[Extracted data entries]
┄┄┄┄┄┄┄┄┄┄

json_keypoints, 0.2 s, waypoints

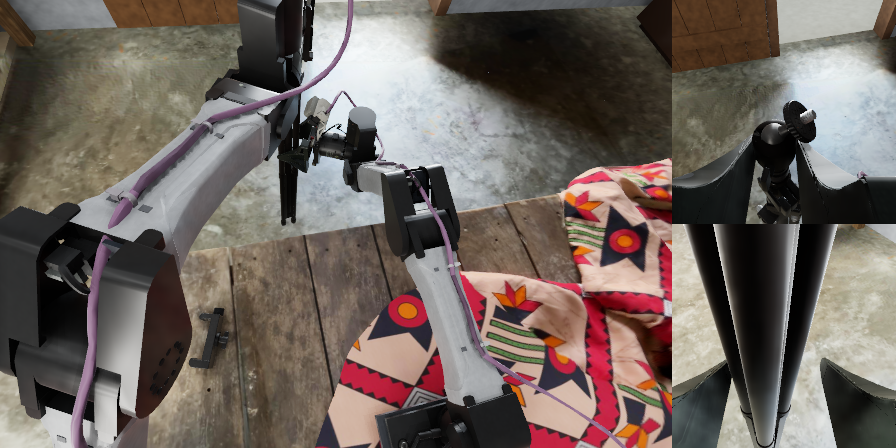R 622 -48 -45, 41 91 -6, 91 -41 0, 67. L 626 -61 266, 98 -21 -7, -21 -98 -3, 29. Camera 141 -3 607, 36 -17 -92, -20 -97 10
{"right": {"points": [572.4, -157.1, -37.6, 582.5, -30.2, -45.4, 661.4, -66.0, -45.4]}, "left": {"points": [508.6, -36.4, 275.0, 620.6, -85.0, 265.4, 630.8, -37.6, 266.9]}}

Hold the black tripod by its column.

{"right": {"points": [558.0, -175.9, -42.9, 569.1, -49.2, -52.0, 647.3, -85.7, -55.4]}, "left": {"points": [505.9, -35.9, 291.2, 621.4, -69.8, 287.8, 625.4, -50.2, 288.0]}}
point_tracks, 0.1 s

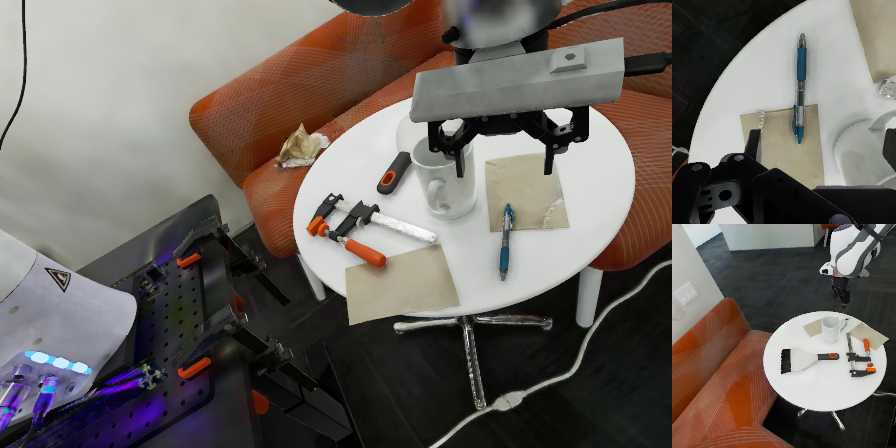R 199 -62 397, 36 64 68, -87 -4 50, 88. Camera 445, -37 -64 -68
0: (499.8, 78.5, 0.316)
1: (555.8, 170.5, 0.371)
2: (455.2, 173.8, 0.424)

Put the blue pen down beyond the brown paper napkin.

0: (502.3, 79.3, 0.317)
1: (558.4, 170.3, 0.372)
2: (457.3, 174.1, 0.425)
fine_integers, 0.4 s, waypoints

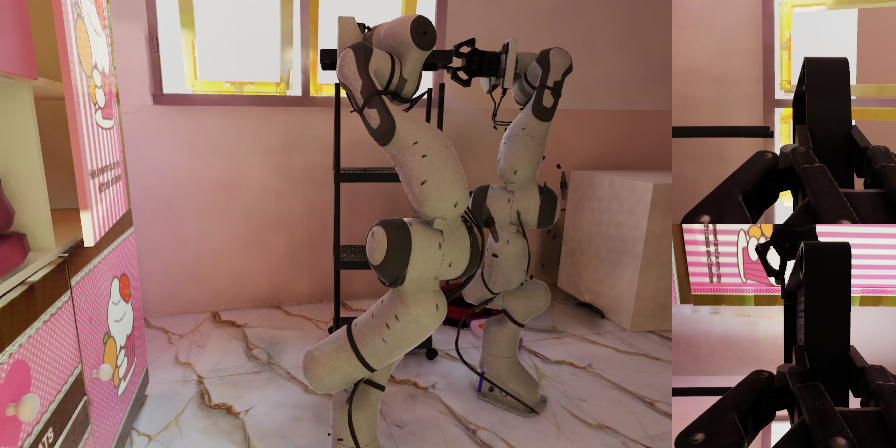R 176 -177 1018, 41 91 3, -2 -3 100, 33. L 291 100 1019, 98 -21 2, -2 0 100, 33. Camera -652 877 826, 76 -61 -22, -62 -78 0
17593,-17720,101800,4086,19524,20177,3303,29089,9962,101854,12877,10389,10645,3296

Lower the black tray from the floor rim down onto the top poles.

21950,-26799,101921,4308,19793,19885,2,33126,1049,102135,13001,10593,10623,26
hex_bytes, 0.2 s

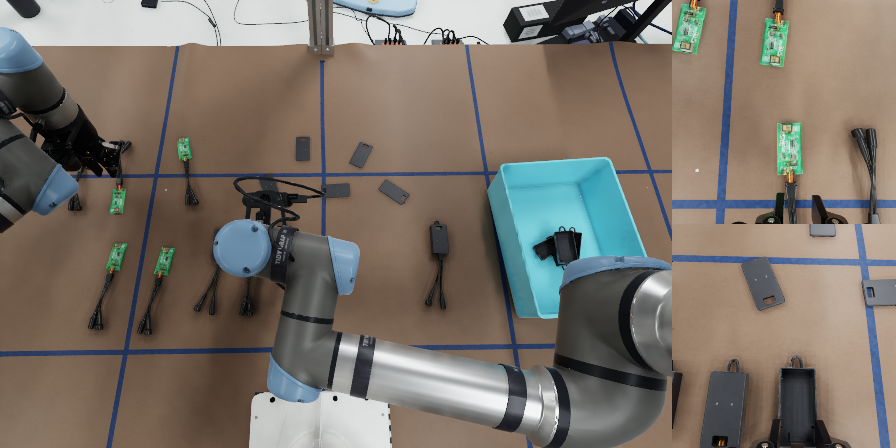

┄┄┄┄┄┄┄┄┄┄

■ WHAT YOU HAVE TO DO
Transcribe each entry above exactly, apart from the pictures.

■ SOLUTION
json_keypoints, 0.2 s, waypoints

R 622 -48 -45, 41 91 -6, 91 -41 0, 67. L 626 -61 266, 98 -21 -7, -21 -98 -3, 29. Camera 141 -3 607, 36 -17 -92, -20 -97 10
{"right": {"points": [572.4, -157.1, -37.6, 582.5, -30.2, -45.4, 661.4, -66.0, -45.4]}, "left": {"points": [508.6, -36.4, 275.0, 620.6, -85.0, 265.4, 630.8, -37.6, 266.9]}}

Hold the black tripod by its column.

{"right": {"points": [558.0, -175.9, -42.9, 569.1, -49.2, -52.0, 647.3, -85.7, -55.4]}, "left": {"points": [505.9, -35.9, 291.2, 621.4, -69.8, 287.8, 625.4, -50.2, 288.0]}}
point_tracks, 0.1 s

R 199 -62 397, 36 64 68, -87 -4 50, 88. Camera 445, -37 -64 -68
0: (499.8, 78.5, 0.316)
1: (555.8, 170.5, 0.371)
2: (455.2, 173.8, 0.424)

Put the blue pen down beyond the brown paper napkin.

0: (502.3, 79.3, 0.317)
1: (558.4, 170.3, 0.372)
2: (457.3, 174.1, 0.425)
fine_integers, 0.4 s, waypoints

R 176 -177 1018, 41 91 3, -2 -3 100, 33. L 291 100 1019, 98 -21 2, -2 0 100, 33. Camera -652 877 826, 76 -61 -22, -62 -78 0
17593,-17720,101800,4086,19524,20177,3303,29089,9962,101854,12877,10389,10645,3296

Lower the black tray from the floor rim down onto the top poles.

21950,-26799,101921,4308,19793,19885,2,33126,1049,102135,13001,10593,10623,26
hex_bytes, 0.2 s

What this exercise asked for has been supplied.